Most critical network components nowadays have some sort of failover mechanism for redundancy purposes. For obvious reasons, if all your network traffic pass through a proxy or firewall, and that node fails, ideally the traffic would be handed over seamlessly to another (similar) unit to avoid any network interruption. There are usually two implementations of redundancy: active-active and active-passive. For those of you used to cisco technology, Gateway Load Balancing Protocol (GLBP) is an example of active active implementation. IF you have two gateway routers, both would actively play a role in passing network traffic simultaneously. An example of active-passive is the Virtual Router Redundancy Protocol (VRRP). In this case, only one gateway router is active and passing network traffic, the other is on stand-by and only comes online if the other fails.

Most implementations use active-passive failover, basically because it’s simpler to implement. Active-passive failovers depend on a “heartbeat”… a special packet that is sent from the active node to the backup node just to let it know that it’s still alive and kicking. If the backup node does not receive this heartbeat in a specified period of time, it will assume the primary active node has “died” and it will take over.

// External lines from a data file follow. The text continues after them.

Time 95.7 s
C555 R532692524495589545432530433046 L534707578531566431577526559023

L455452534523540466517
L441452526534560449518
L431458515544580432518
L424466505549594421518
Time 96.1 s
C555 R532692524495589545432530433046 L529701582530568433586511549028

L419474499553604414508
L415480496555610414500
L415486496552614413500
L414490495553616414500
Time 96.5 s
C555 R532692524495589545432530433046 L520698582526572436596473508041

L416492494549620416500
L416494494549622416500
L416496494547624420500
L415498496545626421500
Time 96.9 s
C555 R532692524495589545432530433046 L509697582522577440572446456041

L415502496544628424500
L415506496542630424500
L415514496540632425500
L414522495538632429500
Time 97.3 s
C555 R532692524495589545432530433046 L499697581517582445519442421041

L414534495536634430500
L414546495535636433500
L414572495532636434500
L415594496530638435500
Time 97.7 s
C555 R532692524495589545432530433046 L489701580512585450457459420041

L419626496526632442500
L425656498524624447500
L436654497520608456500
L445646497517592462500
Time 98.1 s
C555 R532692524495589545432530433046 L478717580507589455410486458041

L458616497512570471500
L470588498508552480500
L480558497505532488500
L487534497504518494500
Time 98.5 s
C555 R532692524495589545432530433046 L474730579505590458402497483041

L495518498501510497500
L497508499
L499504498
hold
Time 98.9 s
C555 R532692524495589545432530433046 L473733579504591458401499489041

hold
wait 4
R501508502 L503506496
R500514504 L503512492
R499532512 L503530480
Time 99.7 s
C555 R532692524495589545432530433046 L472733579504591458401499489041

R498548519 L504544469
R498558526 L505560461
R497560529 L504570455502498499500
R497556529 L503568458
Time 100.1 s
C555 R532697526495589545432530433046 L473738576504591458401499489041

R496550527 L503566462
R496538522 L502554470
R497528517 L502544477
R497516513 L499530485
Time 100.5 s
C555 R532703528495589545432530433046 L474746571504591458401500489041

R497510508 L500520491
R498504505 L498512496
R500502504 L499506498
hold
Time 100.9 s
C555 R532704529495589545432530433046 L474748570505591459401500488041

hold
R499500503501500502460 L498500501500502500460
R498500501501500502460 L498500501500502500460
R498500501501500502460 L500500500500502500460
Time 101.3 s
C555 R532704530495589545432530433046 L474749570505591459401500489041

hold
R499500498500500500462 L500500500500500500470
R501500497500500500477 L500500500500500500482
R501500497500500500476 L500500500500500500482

The heartbeat interval is the amount of time between heartbeat packets that the primary sends. The heartbeat failure threshold is the number of heartbeat packets that can be “missed” before failing over to the backup.

So for example, if the heartbeat interval is one second, and the failure threshold is 5 heartbeats, then the backup will only take over after 5 seconds, since 5 consecutive heartbeats would not have made it through to the backup unit. The failure threshold is included to avoid “flapping” and transient issues.

However, some network admins run with the above idea. Most admins would want the backup unit to come up as soon as possible, so they set a very low heartbeat interval (such as one second), and reduce the failure threshold, to something like 2. So the backup unit will come online after 2 seconds. By comparison, on a BlueCoat Proxy SG and most other vendors, the heartbeat interval could be something like 40 seconds, with a failure rate of 3 (so this means the backup comes online only after about 2 minutes). It could also be some other combination to make up 2 minutes (such as a heartbeat interval of 60seconds and a failure rate of 2).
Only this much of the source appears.